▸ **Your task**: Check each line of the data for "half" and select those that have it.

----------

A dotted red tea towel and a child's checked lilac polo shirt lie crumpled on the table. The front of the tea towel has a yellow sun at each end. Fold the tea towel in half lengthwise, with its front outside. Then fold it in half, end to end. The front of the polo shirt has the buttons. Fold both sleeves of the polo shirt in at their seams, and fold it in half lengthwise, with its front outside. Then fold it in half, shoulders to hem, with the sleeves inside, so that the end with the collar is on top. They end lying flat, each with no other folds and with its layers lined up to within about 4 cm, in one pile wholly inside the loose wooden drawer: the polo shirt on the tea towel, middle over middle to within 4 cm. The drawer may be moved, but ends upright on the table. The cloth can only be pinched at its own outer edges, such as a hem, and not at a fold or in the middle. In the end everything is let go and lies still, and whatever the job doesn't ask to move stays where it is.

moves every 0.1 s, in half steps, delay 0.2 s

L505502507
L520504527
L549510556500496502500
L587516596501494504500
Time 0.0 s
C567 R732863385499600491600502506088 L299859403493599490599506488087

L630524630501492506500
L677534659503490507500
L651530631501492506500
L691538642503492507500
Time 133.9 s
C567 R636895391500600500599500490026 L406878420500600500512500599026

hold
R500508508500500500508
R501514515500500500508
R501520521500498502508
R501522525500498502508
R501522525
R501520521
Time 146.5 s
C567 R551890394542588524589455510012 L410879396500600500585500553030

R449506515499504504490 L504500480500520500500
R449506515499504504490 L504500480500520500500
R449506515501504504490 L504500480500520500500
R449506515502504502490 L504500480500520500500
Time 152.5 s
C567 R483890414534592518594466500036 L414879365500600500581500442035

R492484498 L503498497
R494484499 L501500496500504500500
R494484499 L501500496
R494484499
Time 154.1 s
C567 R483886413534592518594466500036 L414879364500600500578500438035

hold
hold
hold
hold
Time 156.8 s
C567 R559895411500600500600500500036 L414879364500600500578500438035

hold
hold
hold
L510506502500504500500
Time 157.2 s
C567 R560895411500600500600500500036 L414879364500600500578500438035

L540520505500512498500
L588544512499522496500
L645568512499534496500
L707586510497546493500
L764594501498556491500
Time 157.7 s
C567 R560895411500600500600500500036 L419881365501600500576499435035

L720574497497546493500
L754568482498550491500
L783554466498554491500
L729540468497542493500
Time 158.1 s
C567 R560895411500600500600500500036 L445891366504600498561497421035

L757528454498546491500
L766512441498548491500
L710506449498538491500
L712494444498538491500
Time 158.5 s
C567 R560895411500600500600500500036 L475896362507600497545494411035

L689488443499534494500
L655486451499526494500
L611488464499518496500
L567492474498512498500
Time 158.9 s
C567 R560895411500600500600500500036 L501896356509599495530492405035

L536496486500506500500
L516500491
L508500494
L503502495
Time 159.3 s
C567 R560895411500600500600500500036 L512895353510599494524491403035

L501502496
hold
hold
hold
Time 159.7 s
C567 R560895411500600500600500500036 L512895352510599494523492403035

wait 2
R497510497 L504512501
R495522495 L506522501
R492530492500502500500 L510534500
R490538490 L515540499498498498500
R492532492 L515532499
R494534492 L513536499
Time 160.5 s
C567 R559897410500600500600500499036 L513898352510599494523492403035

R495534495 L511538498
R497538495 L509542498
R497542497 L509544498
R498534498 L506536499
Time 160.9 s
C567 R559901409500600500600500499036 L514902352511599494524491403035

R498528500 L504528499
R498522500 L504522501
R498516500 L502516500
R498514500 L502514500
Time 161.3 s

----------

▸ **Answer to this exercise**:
A dotted red tea towel and a child's checked lilac polo shirt lie crumpled on the table. The front of the tea towel has a yellow sun at each end. Fold the tea towel in half lengthwise, with its front outside. Then fold it in half, end to end. The front of the polo shirt has the buttons. Fold both sleeves of the polo shirt in at their seams, and fold it in half lengthwise, with its front outside. Then fold it in half, shoulders to hem, with the sleeves inside, so that the end with the collar is on top. They end lying flat, each with no other folds and with its layers lined up to within about 4 cm, in one pile wholly inside the loose wooden drawer: the polo shirt on the tea towel, middle over middle to within 4 cm. The drawer may be moved, but ends upright on the table. The cloth can only be pinched at its own outer edges, such as a hem, and not at a fold or in the middle. In the end everything is let go and lies still, and whatever the job doesn't ask to move stays where it is.
moves every 0.1 s, in half steps, delay 0.2 s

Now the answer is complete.